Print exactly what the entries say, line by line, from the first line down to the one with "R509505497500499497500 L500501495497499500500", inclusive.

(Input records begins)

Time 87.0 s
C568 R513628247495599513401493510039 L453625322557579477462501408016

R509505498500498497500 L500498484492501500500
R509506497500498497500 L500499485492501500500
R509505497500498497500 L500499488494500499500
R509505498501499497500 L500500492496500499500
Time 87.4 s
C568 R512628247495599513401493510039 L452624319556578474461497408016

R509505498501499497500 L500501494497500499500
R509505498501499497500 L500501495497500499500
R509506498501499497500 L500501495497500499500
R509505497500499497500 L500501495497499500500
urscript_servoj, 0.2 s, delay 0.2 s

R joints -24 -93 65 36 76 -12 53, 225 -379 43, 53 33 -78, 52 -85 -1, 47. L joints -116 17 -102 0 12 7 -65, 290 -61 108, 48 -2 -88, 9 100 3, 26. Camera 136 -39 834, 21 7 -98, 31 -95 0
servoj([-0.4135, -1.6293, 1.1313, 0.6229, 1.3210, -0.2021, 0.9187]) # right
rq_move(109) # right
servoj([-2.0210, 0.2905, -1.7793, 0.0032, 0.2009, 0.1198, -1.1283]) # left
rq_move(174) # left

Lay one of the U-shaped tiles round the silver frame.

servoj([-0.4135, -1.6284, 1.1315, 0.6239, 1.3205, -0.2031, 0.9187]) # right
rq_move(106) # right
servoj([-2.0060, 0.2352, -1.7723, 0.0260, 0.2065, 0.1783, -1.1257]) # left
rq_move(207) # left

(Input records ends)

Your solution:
Time 87.0 s
C568 R513628247495599513401493510039 L453625322557579477462501408016

R509505498500498497500 L500498484492501500500
R509506497500498497500 L500499485492501500500
R509505497500498497500 L500499488494500499500
R509505498501499497500 L500500492496500499500
Time 87.4 s
C568 R512628247495599513401493510039 L452624319556578474461497408016

R509505498501499497500 L500501494497500499500
R509505498501499497500 L500501495497500499500
R509506498501499497500 L500501495497500499500
R509505497500499497500 L500501495497499500500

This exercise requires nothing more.